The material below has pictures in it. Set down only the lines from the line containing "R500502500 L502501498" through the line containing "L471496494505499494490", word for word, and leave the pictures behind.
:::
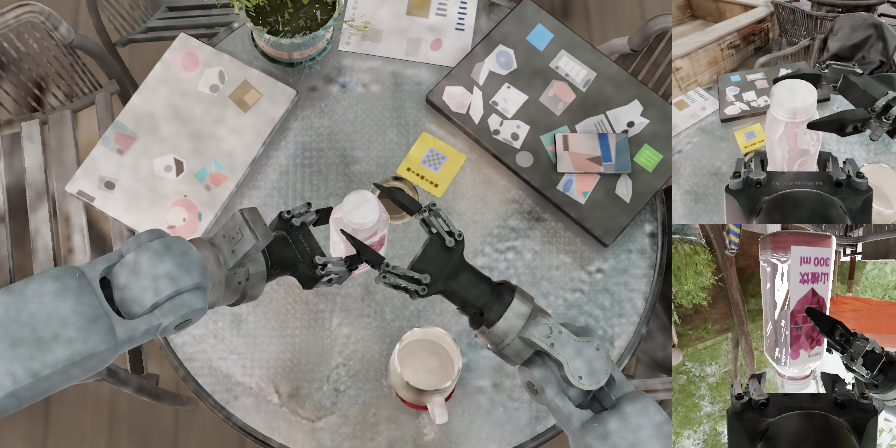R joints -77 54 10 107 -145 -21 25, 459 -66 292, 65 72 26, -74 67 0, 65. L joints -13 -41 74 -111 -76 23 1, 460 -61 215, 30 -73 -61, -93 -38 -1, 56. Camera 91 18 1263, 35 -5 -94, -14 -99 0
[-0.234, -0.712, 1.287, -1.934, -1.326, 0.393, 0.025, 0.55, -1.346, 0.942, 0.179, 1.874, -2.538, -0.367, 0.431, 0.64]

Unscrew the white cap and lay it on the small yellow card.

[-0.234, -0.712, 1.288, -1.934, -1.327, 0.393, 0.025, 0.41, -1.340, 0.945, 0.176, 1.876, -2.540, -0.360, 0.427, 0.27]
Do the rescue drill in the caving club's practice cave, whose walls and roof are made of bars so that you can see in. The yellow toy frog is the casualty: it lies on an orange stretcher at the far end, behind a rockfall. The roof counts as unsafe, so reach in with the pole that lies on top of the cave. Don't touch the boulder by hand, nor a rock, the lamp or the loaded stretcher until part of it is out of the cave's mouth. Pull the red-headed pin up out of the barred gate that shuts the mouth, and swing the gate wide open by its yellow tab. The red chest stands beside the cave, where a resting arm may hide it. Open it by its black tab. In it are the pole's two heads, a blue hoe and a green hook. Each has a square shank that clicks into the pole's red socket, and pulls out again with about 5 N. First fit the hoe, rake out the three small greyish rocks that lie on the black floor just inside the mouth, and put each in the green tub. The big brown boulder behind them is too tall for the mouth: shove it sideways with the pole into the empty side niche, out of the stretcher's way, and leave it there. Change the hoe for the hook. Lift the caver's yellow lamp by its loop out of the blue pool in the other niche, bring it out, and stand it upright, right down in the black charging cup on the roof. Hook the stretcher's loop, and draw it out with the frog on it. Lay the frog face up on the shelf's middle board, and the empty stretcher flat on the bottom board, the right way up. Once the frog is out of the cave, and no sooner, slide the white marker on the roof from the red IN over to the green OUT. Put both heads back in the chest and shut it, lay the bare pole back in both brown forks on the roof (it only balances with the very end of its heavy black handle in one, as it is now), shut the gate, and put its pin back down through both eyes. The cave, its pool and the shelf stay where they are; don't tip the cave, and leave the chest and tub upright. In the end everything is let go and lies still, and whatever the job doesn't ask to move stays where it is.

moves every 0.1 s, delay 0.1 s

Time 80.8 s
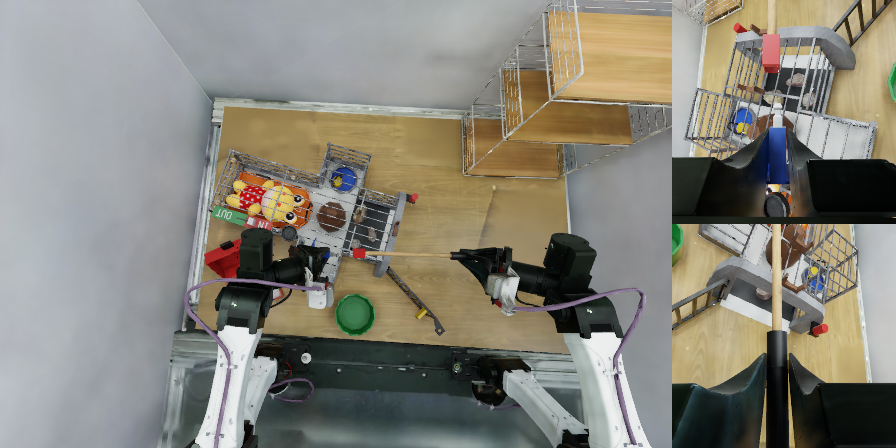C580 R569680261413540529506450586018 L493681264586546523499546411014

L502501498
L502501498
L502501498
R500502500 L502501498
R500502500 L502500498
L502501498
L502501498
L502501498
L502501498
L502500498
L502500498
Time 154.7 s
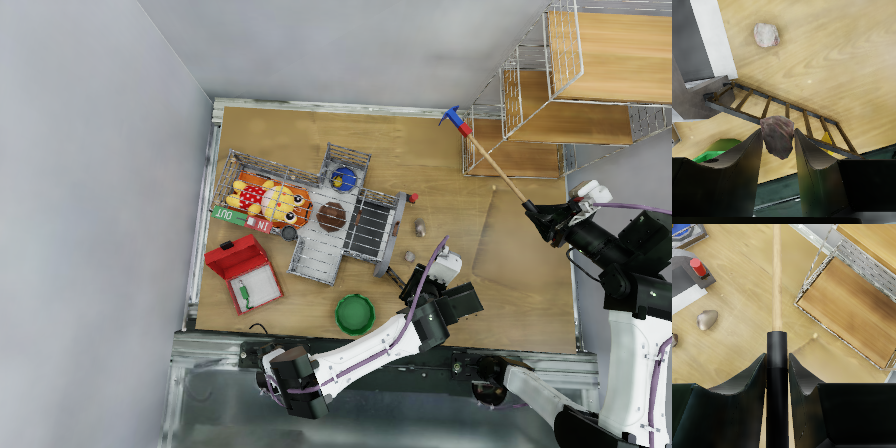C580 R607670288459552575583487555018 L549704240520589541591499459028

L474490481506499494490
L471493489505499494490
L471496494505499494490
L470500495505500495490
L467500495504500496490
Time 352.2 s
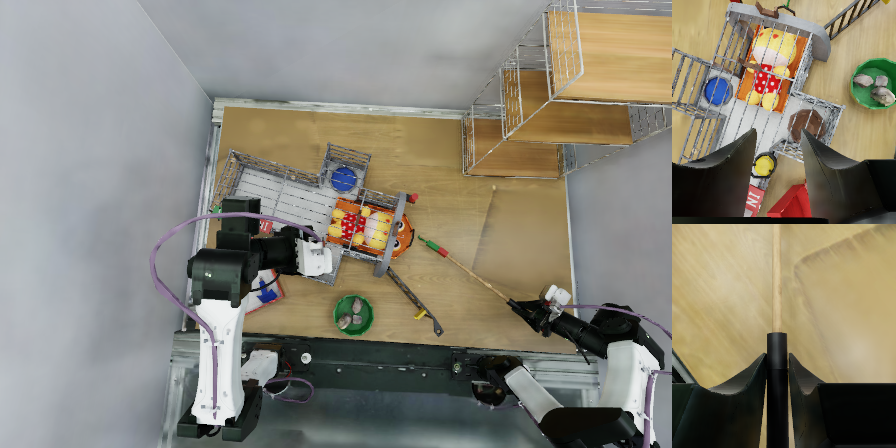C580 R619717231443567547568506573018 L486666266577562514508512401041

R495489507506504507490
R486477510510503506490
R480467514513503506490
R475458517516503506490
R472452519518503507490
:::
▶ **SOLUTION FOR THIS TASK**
R500502500 L502501498
R500502500 L502500498
L502501498
L502501498
L502501498
L502501498
L502500498
L502500498
Time 154.7 s
C580 R607670288459552575583487555018 L549704240520589541591499459028

L474490481506499494490
L471493489505499494490
L471496494505499494490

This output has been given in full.